But Burns said Monday that before joining Spectrum, Sculley had been concerned mainly about the firm’s patent position, not its regulatory standing.
“He spent a lot of time looking at the scope and strength of those patents. On the other subjects, he looked Caserta straight in the eye and said: ‘Is there anything I should know about? I don’t want to come if there are problems.’ ”
Caserta’s alleged dishonesty was “a very painful experience for John,” Burns said.
The Spectrum fiasco followed a messy finish to Sculley’s 10-year reign at Apple.
The computer company had begun to run into financial troubles early last year. In June, it abruptly announced that Sculley would step down as chief executive officer but remain as chairman.
Apple board members and Sculley all said the change had been Sculley’s idea--that he wanted to spend more time on big-picture issues while his successor, Michael Spindler, focused on day-to-day operations. Sculley insisted he had every intention of remaining actively involved at Apple. “This is not my swan song,” he declared.
At the time, though, sources at Apple disputed the official version of the events. A lawsuit by former Apple director Albert Eisenstat alleged that Sculley was ousted by a board unhappy over his growing involvement in politics and other outside activities.
As it turned out, Sculley did not last long at Apple after he left the CEO post.
He took a six-week sabbatical, interrupted only for the introduction of his pet project, the Newton personal digital assistant--a product that flopped in the marketplace. Shortly after, Sculley resigned to become chairman of Spectrum.
His announcement sent Spectrum’s stock soaring. Company insiders cashed in--including Caserta, who exercised stock options and then sold slightly less than half his stake for a profit of $8.4 million, according to CDA/Investnet, a Ft. Lauderdale, Fla., firm that tracks insider activity.
In his lawsuit, Sculley alleges that Caserta induced him to join the company with the express intent of collecting a windfall profit on stock sales. The sales also torpedoed the settlement of previous shareholder lawsuits against Spectrum and prompted the filing of additional shareholder suits last Friday.
Sculley also alleges that he was unaware the company was using a questionable method of accounting for revenue from its patent licensing agreements. In essence, the suit contends, Spectrum was counting money it had not yet received.

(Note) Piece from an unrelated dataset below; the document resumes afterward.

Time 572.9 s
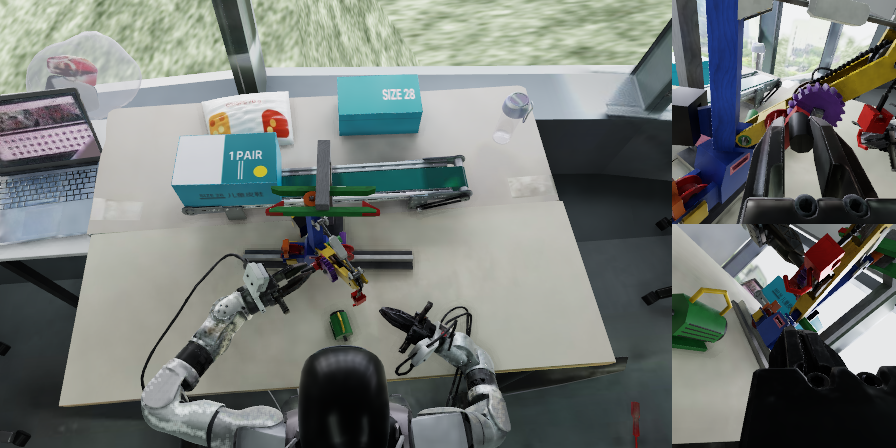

The Career Path of John Sculley
The resume of John Sculley, who quit tiny Spectrum Information Technologies Inc. on Monday:
* 1963: Joins Marschalk Co. in New York City.
* 1967: Joins Pepsi-Cola Co. as director of marketing.

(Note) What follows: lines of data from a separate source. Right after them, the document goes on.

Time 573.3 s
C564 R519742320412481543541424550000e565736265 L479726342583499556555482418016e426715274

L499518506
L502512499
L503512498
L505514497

* 1970: Becomes company’s youngest vice president, responsible for marketing.
* 1974: Named president of PepsiCo Foods, and will transform the money-losing operation into a profitable enterprise.

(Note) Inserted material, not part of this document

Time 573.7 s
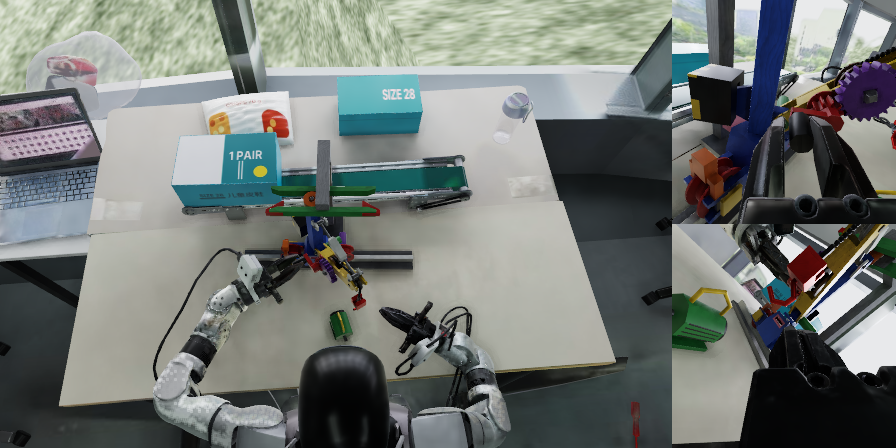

* 1977: Becomes chief executive of Pepsi-Cola Co. and launches the widely acclaimed “Pepsi Challenge” campaign of blind taste tests; will succeed for awhile in ousting Coca-Cola as the nation’s No. 1 soft drink.
* 1983: Apple Computer co-founder Steven Jobs asks: “Do you want to spend the rest of your life selling sugared water or do you want a chance to change the world?” Sculley becomes chief executive of Apple, getting a $1-million signing bonus, $1 million in annual pay and options on 350,000 shares of Apple.
* 1985: Dismisses executive vice president Jobs amid lagging sales and dissension among Apple employees.
* 1986: Named chairman of Apple. Under his leadership, Apple’s annual sales explode to $7.9 billion in 1993--from $982 million in 1983.
* Oct. 15, 1993: Resigns from Apple.
* Oct. 18, 1993: Appointed chairman and chief executive of Spectrum Information Technologies, a small Manhasset, N.Y.-based company that holds key patents for wireless transmission of data between computers.
* Feb. 7, 1994: Resigns unexpectedly; files suit against Spectrum President Peter Caserta, seeking more than $10 million in damages, alleging he was misled when he was hired at Spectrum by not being told of SEC inquiries and “aggressive revenue recognition accounting” for license fees.